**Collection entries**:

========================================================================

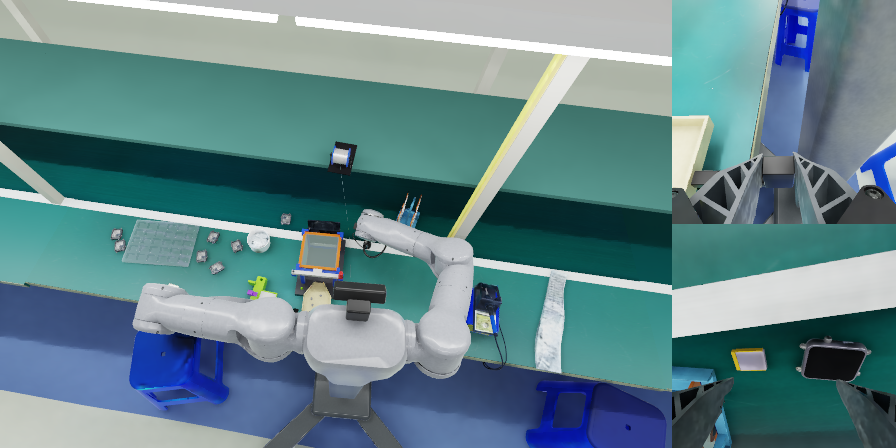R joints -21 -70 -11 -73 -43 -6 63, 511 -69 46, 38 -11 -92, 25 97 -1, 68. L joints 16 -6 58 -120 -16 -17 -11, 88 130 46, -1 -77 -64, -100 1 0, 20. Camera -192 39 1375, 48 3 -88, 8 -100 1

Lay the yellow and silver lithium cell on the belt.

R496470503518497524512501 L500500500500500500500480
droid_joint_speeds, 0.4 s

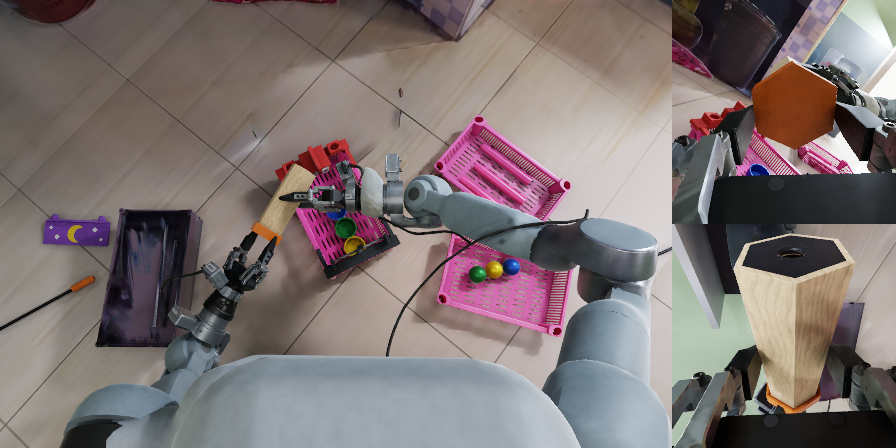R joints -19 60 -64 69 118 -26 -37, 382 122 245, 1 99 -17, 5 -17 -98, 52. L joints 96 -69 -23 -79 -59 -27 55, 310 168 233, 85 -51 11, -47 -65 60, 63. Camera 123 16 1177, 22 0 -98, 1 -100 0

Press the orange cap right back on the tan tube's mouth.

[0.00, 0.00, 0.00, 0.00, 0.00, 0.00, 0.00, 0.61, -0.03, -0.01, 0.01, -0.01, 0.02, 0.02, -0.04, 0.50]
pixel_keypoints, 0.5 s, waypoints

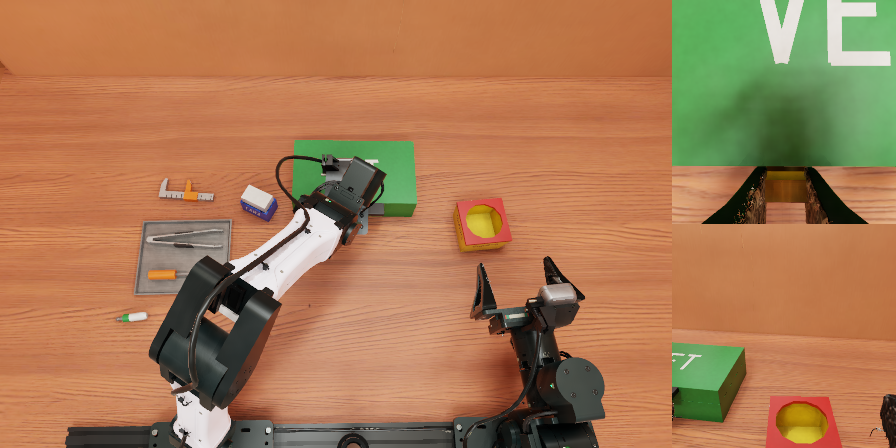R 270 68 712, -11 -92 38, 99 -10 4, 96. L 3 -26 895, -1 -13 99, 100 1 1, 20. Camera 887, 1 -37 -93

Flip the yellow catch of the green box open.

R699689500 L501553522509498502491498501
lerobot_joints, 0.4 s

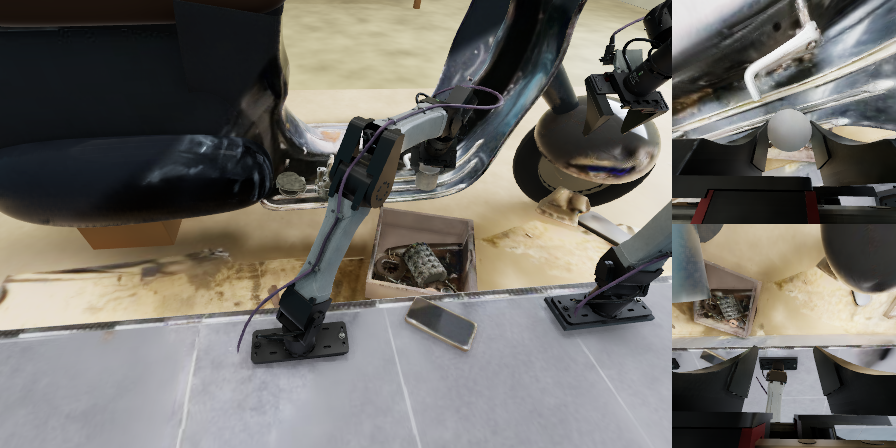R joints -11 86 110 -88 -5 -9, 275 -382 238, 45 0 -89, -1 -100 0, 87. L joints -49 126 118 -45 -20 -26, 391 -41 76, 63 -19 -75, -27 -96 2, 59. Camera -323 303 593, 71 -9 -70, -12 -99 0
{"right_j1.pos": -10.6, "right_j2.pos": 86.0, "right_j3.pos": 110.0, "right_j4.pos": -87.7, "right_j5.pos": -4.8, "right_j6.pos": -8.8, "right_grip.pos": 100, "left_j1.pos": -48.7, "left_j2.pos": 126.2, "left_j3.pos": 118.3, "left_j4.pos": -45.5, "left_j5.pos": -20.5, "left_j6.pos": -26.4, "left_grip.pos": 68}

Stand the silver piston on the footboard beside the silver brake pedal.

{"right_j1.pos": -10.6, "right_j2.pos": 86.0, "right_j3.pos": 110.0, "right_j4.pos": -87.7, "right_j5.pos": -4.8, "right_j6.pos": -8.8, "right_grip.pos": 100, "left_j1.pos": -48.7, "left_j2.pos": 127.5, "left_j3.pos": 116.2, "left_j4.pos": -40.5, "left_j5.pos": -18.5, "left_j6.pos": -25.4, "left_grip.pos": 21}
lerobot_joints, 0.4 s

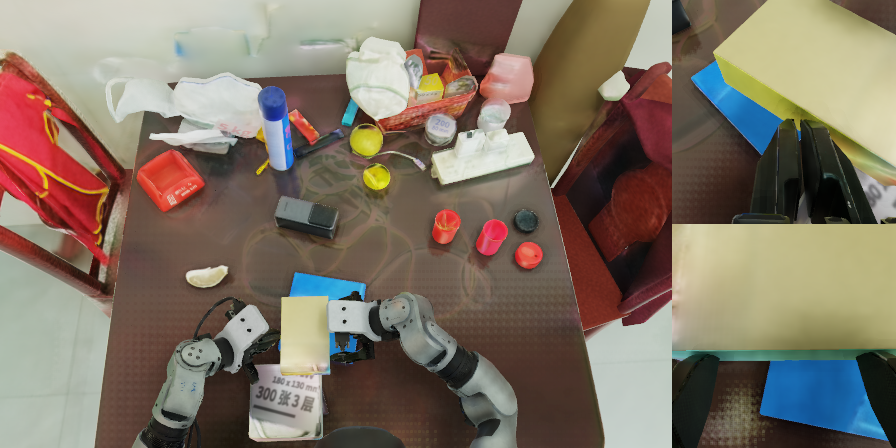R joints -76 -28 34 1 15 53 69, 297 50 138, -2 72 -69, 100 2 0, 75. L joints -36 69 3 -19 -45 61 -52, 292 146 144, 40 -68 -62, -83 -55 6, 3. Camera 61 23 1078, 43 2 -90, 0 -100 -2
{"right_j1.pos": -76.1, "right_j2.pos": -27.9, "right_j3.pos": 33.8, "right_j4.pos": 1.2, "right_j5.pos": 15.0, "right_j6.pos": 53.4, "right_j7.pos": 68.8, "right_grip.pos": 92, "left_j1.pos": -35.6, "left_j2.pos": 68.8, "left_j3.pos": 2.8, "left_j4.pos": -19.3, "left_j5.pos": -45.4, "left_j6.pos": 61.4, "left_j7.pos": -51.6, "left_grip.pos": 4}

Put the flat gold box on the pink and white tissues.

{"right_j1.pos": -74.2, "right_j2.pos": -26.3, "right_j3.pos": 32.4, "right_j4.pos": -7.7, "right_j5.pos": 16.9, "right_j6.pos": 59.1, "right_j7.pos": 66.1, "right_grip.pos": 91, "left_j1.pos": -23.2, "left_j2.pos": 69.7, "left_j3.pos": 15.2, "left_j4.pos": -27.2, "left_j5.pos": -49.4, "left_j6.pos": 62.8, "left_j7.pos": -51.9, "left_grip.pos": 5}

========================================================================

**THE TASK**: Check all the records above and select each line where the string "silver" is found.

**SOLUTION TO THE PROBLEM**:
Lay the yellow and silver lithium cell on the belt.
Stand the silver piston on the footboard beside the silver brake pedal.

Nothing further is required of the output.